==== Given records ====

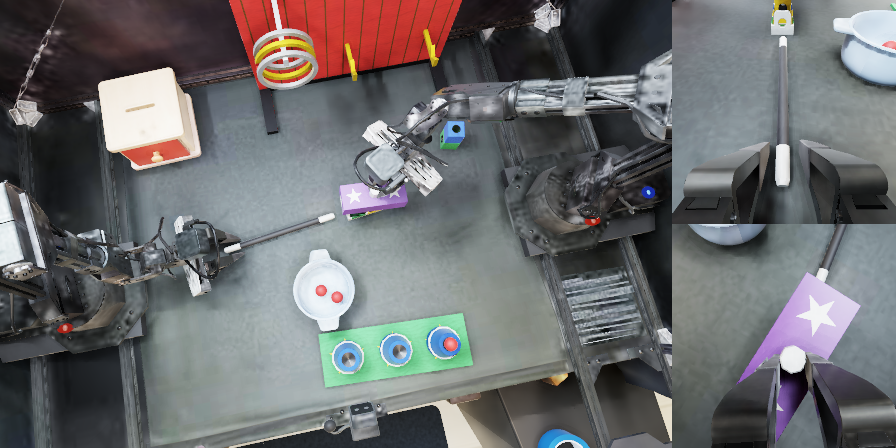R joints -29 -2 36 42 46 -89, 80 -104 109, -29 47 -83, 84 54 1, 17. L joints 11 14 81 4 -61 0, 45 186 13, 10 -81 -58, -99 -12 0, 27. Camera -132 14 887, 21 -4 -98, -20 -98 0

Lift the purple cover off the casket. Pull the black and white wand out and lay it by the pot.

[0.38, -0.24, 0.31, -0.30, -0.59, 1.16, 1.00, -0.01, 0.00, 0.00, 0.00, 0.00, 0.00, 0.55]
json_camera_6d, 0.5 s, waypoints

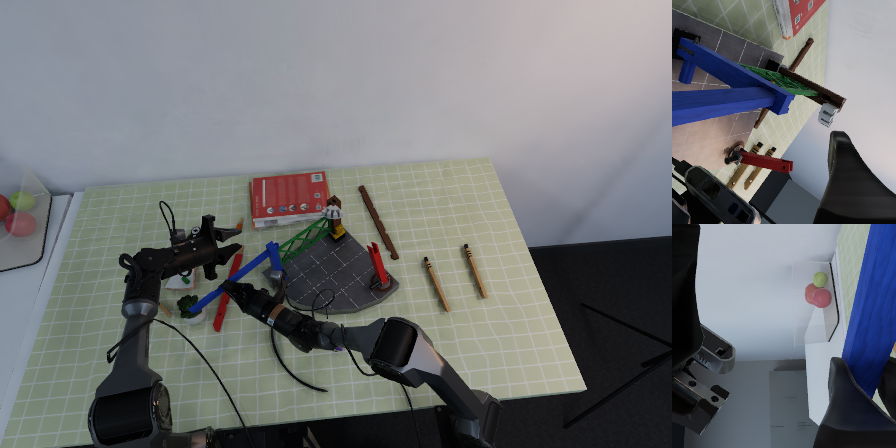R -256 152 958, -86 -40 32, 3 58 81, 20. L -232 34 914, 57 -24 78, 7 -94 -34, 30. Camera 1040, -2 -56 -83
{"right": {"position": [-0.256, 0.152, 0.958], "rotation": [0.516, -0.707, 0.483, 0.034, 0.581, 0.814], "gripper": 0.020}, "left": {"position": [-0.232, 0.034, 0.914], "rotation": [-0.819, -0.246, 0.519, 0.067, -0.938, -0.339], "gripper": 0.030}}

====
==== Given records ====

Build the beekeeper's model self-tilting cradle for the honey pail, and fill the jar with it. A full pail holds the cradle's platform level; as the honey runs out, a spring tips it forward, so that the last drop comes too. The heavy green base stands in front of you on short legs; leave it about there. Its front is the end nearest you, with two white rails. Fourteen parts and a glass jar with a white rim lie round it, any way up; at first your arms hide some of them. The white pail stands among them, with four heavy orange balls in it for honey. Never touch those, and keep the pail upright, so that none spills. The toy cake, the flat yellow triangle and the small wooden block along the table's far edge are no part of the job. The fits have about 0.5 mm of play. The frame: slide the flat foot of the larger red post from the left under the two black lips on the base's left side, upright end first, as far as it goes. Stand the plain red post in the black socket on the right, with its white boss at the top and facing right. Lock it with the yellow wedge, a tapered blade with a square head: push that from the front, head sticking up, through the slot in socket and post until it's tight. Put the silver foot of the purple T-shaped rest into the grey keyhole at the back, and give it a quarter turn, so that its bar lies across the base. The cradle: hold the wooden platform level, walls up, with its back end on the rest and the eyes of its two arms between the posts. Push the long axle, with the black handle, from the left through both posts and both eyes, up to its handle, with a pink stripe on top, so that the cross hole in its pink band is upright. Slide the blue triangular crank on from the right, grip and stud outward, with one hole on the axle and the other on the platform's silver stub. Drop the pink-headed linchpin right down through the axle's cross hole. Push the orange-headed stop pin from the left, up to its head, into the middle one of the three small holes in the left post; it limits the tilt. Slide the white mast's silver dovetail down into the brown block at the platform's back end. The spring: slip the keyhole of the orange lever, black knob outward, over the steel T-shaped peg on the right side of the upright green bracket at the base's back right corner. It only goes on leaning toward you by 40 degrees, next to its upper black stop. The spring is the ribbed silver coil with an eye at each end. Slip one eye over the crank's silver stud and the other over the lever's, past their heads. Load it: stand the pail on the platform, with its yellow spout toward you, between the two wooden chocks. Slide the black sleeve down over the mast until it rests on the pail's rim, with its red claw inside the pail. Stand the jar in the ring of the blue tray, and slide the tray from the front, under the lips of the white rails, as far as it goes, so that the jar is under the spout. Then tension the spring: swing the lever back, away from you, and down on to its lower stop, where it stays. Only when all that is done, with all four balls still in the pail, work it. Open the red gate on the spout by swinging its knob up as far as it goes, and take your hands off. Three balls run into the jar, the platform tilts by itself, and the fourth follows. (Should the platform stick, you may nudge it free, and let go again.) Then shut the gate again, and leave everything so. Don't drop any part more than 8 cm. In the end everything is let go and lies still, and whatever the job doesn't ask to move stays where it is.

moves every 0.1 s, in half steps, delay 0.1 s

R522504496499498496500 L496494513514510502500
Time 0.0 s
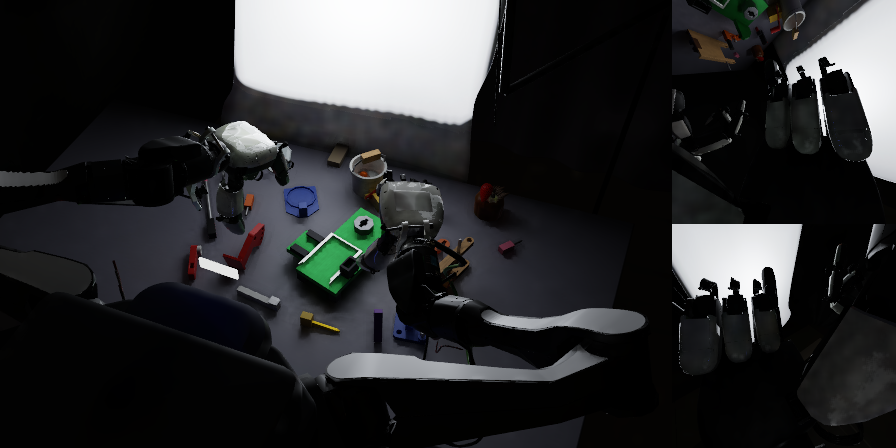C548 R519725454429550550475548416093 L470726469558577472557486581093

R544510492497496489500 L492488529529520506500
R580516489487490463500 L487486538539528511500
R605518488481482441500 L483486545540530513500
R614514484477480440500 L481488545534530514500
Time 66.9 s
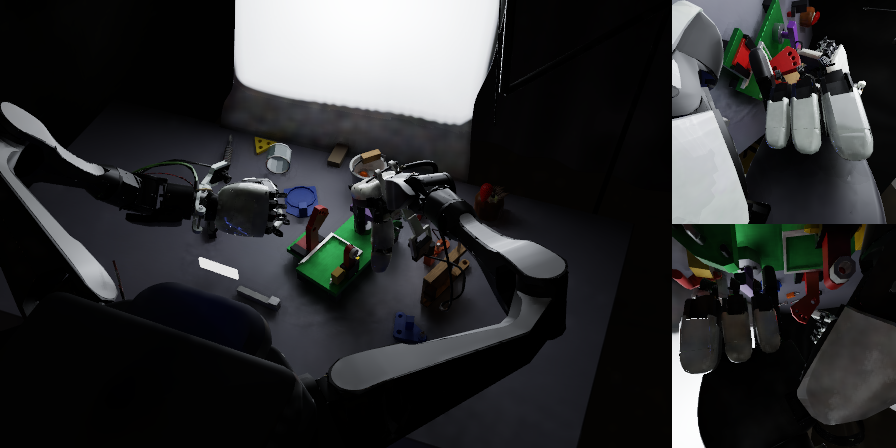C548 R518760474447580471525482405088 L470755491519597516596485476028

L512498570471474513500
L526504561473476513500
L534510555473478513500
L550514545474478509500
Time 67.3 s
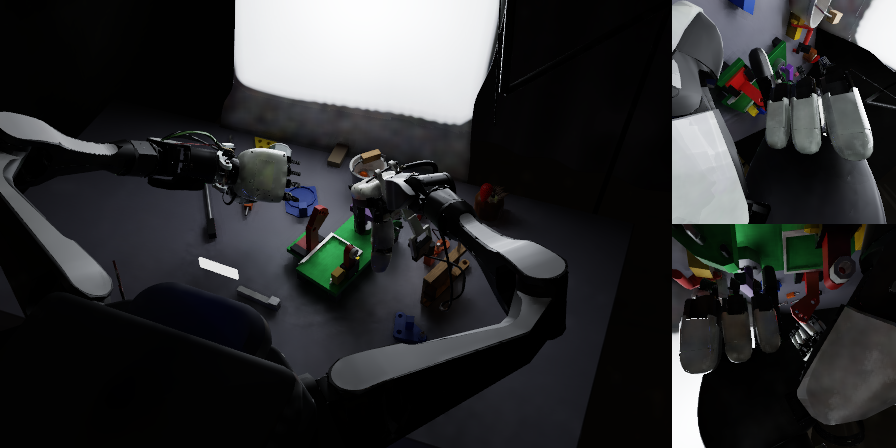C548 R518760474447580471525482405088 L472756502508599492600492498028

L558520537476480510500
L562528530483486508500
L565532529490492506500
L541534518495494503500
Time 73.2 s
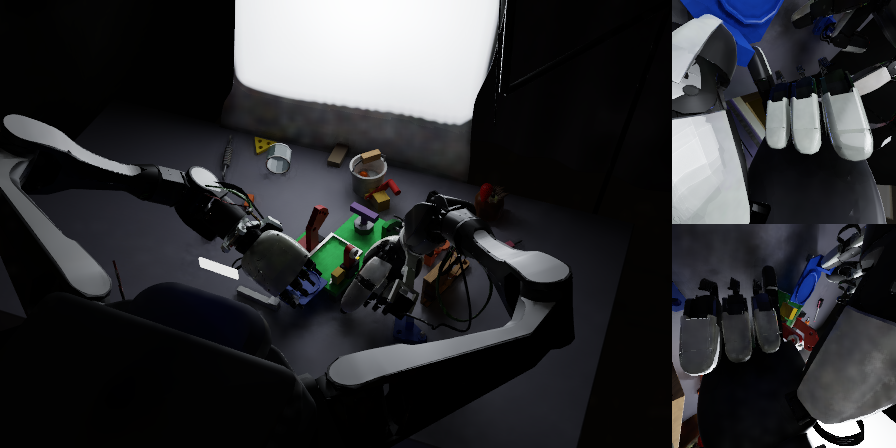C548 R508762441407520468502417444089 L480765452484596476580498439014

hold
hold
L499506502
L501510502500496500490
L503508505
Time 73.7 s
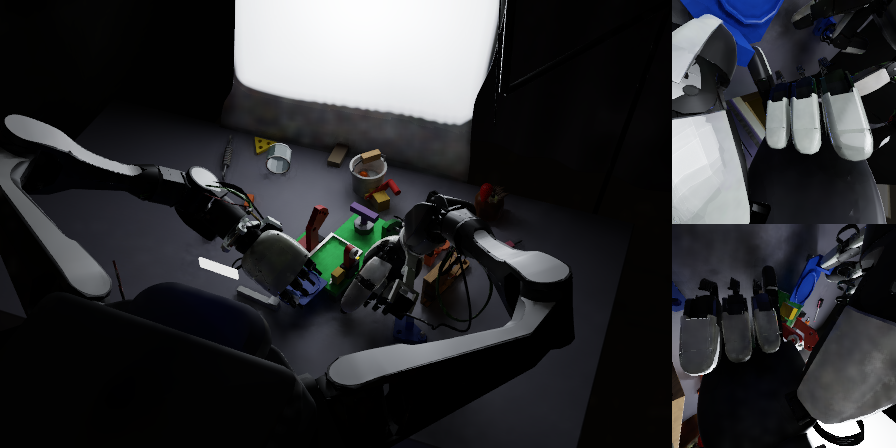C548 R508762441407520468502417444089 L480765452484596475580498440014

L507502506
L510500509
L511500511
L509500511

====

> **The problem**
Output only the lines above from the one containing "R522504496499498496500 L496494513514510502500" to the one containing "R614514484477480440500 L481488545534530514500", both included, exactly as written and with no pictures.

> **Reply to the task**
R522504496499498496500 L496494513514510502500
Time 0.0 s
C548 R519725454429550550475548416093 L470726469558577472557486581093

R544510492497496489500 L492488529529520506500
R580516489487490463500 L487486538539528511500
R605518488481482441500 L483486545540530513500
R614514484477480440500 L481488545534530514500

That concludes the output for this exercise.